Select Generate New Token.

We have all the prerequisites to begin setting up our Jenkins job. Log into your Jenkins UI. You should see create job on the home page or on the left. We are going to setup a new pipeline.

As you can see above, we are getting denied with our access. This is where the personal access token comes in. You need to hit Add on the right. Select username and password. The username is the username of the personal access token and the password is the personal access token.

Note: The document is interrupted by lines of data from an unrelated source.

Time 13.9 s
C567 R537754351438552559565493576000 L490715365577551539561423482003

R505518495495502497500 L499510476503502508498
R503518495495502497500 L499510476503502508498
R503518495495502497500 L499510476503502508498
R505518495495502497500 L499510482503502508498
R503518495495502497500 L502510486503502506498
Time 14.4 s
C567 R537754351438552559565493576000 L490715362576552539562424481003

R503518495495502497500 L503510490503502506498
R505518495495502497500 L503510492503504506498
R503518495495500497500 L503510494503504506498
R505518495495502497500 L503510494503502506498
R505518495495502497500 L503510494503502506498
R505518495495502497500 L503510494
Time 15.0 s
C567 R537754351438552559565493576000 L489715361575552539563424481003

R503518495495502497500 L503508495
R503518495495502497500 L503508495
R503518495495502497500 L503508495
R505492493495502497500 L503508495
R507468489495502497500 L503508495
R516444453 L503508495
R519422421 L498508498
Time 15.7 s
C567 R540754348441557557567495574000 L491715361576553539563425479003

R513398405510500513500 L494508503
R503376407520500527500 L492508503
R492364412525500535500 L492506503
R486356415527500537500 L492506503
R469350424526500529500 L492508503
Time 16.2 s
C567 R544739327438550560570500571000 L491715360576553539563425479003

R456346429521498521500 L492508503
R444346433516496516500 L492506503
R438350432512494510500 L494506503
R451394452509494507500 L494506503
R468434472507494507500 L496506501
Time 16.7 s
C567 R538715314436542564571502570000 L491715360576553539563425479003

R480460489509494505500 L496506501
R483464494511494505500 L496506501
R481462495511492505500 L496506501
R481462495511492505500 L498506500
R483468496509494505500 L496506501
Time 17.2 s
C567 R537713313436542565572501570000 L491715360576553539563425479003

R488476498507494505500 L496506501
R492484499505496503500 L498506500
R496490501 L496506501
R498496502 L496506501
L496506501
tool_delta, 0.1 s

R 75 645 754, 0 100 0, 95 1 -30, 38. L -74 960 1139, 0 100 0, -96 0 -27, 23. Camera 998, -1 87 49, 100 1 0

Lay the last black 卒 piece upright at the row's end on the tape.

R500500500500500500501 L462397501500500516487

If you have the correct access, the warning should go away.

Add a Jenkinsfile to the root of the project.

pipeline {
	agent any
	stages {
		stage('Checkout') {
			steps {
				echo 'Checkout...'
				checkout scm
				stash 'sources'
			}
		}
		stage('Build') {
			steps {
				echo 'Build...'
				unstash 'sources'
				sh 'mvn clean package -DskipTests'
				stash 'sources'
			}
		}
	}
}

Commit it up and your pipeline should run:

git add --all && git commit -m "Added Jenkinsfile" && git push

It will trigger a new build.

Jenkins User

The last step is showing how to add users. From the home page, head to Manage Jenkins.

Conclusion

And that is it! You are all setup with a repository on Jenkins for running a CI/CD pipeline on each push or pull request.